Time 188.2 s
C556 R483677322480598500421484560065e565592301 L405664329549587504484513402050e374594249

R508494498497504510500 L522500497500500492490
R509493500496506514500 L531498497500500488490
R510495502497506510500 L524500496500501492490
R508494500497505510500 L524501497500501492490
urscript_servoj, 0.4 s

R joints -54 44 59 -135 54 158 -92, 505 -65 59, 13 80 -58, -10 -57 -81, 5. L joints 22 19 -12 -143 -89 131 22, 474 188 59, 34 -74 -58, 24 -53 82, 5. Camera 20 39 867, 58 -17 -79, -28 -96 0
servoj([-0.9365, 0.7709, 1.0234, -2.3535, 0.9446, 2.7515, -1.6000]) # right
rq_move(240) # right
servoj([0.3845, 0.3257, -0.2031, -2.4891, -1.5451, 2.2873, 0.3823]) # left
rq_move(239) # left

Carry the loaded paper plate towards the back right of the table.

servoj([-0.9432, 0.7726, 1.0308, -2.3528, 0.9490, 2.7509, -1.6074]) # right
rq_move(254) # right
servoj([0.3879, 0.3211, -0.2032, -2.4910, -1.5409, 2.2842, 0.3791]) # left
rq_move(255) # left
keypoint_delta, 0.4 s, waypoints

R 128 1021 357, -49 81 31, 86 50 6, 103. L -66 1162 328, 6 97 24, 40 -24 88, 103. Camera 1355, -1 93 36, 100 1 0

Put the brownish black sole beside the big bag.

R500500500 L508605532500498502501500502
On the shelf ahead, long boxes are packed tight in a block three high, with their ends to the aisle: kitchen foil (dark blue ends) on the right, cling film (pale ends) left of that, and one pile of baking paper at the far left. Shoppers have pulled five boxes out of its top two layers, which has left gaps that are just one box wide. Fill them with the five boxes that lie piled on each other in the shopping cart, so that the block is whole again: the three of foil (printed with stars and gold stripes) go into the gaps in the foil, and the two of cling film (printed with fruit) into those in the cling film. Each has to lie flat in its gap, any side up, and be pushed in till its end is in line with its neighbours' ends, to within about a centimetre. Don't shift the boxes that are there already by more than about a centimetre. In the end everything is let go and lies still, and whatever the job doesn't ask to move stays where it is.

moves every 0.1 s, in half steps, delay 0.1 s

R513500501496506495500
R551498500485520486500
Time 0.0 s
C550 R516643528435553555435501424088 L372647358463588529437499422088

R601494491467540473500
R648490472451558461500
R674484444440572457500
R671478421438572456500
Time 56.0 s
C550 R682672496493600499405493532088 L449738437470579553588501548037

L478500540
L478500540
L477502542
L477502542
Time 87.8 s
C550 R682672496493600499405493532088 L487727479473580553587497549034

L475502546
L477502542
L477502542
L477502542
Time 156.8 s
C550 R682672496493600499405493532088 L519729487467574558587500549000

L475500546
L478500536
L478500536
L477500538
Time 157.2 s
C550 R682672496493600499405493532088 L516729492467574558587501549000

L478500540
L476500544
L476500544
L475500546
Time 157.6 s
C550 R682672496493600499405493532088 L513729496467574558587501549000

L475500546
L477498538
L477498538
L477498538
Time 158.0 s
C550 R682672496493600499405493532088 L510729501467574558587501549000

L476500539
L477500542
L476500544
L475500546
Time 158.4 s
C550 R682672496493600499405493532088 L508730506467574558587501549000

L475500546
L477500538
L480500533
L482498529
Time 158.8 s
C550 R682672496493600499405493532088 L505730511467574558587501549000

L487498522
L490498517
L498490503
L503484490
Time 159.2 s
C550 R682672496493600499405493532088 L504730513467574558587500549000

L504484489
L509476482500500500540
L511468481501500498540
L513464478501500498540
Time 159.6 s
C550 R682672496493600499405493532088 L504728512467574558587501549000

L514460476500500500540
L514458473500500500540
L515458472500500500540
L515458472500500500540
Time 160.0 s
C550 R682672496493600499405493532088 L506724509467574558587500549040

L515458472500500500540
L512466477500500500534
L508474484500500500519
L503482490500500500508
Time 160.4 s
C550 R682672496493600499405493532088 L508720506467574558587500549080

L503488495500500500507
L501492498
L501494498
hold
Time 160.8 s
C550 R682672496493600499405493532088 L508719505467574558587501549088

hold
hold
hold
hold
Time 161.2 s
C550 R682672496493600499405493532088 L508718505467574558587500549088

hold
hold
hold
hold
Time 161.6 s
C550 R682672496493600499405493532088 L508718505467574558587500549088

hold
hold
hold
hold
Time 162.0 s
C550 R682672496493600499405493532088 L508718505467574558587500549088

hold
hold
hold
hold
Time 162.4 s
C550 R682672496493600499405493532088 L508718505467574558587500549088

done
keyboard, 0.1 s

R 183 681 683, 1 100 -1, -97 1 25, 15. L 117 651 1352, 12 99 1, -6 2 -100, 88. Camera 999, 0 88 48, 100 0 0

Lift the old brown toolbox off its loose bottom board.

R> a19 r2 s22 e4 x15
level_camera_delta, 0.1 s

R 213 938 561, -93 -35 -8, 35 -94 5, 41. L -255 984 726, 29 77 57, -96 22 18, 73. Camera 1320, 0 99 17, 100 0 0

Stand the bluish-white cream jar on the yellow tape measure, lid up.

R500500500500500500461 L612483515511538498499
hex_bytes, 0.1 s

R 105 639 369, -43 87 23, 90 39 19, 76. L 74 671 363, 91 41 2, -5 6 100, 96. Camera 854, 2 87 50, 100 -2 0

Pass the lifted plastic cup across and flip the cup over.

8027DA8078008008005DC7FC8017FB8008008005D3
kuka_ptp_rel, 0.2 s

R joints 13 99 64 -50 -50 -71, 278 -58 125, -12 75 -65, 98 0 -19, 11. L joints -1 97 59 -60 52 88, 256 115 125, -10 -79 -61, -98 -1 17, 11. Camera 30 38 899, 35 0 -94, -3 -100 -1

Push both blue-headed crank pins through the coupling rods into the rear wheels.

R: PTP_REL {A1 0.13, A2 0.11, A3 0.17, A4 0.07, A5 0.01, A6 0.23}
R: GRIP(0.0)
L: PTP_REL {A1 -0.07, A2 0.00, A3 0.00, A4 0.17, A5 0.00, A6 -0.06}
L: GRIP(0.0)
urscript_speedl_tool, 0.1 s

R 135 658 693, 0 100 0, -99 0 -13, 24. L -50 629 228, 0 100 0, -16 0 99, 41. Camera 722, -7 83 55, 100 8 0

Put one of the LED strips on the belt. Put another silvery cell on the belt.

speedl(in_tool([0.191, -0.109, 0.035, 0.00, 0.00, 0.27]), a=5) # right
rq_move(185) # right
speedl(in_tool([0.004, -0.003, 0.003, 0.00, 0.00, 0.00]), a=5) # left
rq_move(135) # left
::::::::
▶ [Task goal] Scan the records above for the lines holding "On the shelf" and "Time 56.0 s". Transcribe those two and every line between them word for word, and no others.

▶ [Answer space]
On the shelf ahead, long boxes are packed tight in a block three high, with their ends to the aisle: kitchen foil (dark blue ends) on the right, cling film (pale ends) left of that, and one pile of baking paper at the far left. Shoppers have pulled five boxes out of its top two layers, which has left gaps that are just one box wide. Fill them with the five boxes that lie piled on each other in the shopping cart, so that the block is whole again: the three of foil (printed with stars and gold stripes) go into the gaps in the foil, and the two of cling film (printed with fruit) into those in the cling film. Each has to lie flat in its gap, any side up, and be pushed in till its end is in line with its neighbours' ends, to within about a centimetre. Don't shift the boxes that are there already by more than about a centimetre. In the end everything is let go and lies still, and whatever the job doesn't ask to move stays where it is.

moves every 0.1 s, in half steps, delay 0.1 s

R513500501496506495500
R551498500485520486500
Time 0.0 s
C550 R516643528435553555435501424088 L372647358463588529437499422088

R601494491467540473500
R648490472451558461500
R674484444440572457500
R671478421438572456500
Time 56.0 s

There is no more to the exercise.